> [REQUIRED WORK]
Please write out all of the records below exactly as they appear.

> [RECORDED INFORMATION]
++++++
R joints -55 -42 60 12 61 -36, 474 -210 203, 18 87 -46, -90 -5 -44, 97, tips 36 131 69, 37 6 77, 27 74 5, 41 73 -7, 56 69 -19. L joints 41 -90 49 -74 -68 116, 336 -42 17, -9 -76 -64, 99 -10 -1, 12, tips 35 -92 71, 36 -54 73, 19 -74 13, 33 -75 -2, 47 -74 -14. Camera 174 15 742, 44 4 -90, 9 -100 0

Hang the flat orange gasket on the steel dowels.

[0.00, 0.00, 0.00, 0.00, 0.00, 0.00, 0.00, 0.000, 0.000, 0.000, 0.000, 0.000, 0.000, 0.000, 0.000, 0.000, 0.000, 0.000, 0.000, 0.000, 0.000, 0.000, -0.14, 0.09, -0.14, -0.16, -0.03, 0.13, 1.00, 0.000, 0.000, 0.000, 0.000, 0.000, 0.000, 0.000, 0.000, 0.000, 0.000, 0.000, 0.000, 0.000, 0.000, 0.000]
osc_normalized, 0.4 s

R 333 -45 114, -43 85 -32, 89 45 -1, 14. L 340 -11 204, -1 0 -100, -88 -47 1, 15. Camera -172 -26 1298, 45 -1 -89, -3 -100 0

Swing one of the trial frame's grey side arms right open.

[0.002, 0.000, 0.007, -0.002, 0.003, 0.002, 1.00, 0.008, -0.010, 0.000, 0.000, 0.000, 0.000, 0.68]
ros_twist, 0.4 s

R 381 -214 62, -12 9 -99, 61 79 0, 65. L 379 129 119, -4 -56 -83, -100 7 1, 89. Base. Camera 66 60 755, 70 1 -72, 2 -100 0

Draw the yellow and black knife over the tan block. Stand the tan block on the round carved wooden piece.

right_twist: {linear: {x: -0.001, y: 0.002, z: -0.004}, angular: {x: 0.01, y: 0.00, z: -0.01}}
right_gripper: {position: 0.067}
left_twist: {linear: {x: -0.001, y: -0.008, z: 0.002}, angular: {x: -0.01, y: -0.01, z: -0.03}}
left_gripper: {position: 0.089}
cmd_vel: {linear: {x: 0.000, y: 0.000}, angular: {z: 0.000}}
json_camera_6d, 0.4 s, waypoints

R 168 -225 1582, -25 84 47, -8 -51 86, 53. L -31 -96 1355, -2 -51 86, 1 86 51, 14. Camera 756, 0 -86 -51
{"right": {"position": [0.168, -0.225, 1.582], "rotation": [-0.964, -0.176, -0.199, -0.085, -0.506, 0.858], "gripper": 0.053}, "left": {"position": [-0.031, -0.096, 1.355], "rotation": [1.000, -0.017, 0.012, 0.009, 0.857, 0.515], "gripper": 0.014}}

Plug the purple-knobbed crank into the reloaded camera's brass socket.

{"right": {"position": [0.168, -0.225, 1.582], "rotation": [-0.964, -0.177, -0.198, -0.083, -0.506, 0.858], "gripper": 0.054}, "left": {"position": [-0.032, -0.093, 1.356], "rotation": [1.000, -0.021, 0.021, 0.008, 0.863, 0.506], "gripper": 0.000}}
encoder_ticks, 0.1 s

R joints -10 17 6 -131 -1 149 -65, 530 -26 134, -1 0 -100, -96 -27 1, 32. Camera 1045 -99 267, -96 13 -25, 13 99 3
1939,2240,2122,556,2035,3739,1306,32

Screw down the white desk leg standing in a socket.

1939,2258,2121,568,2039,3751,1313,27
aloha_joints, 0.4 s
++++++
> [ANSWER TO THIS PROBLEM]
R joints -55 -42 60 12 61 -36, 474 -210 203, 18 87 -46, -90 -5 -44, 97, tips 36 131 69, 37 6 77, 27 74 5, 41 73 -7, 56 69 -19. L joints 41 -90 49 -74 -68 116, 336 -42 17, -9 -76 -64, 99 -10 -1, 12, tips 35 -92 71, 36 -54 73, 19 -74 13, 33 -75 -2, 47 -74 -14. Camera 174 15 742, 44 4 -90, 9 -100 0

Hang the flat orange gasket on the steel dowels.

[0.00, 0.00, 0.00, 0.00, 0.00, 0.00, 0.00, 0.000, 0.000, 0.000, 0.000, 0.000, 0.000, 0.000, 0.000, 0.000, 0.000, 0.000, 0.000, 0.000, 0.000, 0.000, -0.14, 0.09, -0.14, -0.16, -0.03, 0.13, 1.00, 0.000, 0.000, 0.000, 0.000, 0.000, 0.000, 0.000, 0.000, 0.000, 0.000, 0.000, 0.000, 0.000, 0.000, 0.000]
osc_normalized, 0.4 s

R 333 -45 114, -43 85 -32, 89 45 -1, 14. L 340 -11 204, -1 0 -100, -88 -47 1, 15. Camera -172 -26 1298, 45 -1 -89, -3 -100 0

Swing one of the trial frame's grey side arms right open.

[0.002, 0.000, 0.007, -0.002, 0.003, 0.002, 1.00, 0.008, -0.010, 0.000, 0.000, 0.000, 0.000, 0.68]
ros_twist, 0.4 s

R 381 -214 62, -12 9 -99, 61 79 0, 65. L 379 129 119, -4 -56 -83, -100 7 1, 89. Base. Camera 66 60 755, 70 1 -72, 2 -100 0

Draw the yellow and black knife over the tan block. Stand the tan block on the round carved wooden piece.

right_twist: {linear: {x: -0.001, y: 0.002, z: -0.004}, angular: {x: 0.01, y: 0.00, z: -0.01}}
right_gripper: {position: 0.067}
left_twist: {linear: {x: -0.001, y: -0.008, z: 0.002}, angular: {x: -0.01, y: -0.01, z: -0.03}}
left_gripper: {position: 0.089}
cmd_vel: {linear: {x: 0.000, y: 0.000}, angular: {z: 0.000}}
json_camera_6d, 0.4 s, waypoints

R 168 -225 1582, -25 84 47, -8 -51 86, 53. L -31 -96 1355, -2 -51 86, 1 86 51, 14. Camera 756, 0 -86 -51
{"right": {"position": [0.168, -0.225, 1.582], "rotation": [-0.964, -0.176, -0.199, -0.085, -0.506, 0.858], "gripper": 0.053}, "left": {"position": [-0.031, -0.096, 1.355], "rotation": [1.000, -0.017, 0.012, 0.009, 0.857, 0.515], "gripper": 0.014}}

Plug the purple-knobbed crank into the reloaded camera's brass socket.

{"right": {"position": [0.168, -0.225, 1.582], "rotation": [-0.964, -0.177, -0.198, -0.083, -0.506, 0.858], "gripper": 0.054}, "left": {"position": [-0.032, -0.093, 1.356], "rotation": [1.000, -0.021, 0.021, 0.008, 0.863, 0.506], "gripper": 0.000}}
encoder_ticks, 0.1 s

R joints -10 17 6 -131 -1 149 -65, 530 -26 134, -1 0 -100, -96 -27 1, 32. Camera 1045 -99 267, -96 13 -25, 13 99 3
1939,2240,2122,556,2035,3739,1306,32

Screw down the white desk leg standing in a socket.

1939,2258,2121,568,2039,3751,1313,27
aloha_joints, 0.4 s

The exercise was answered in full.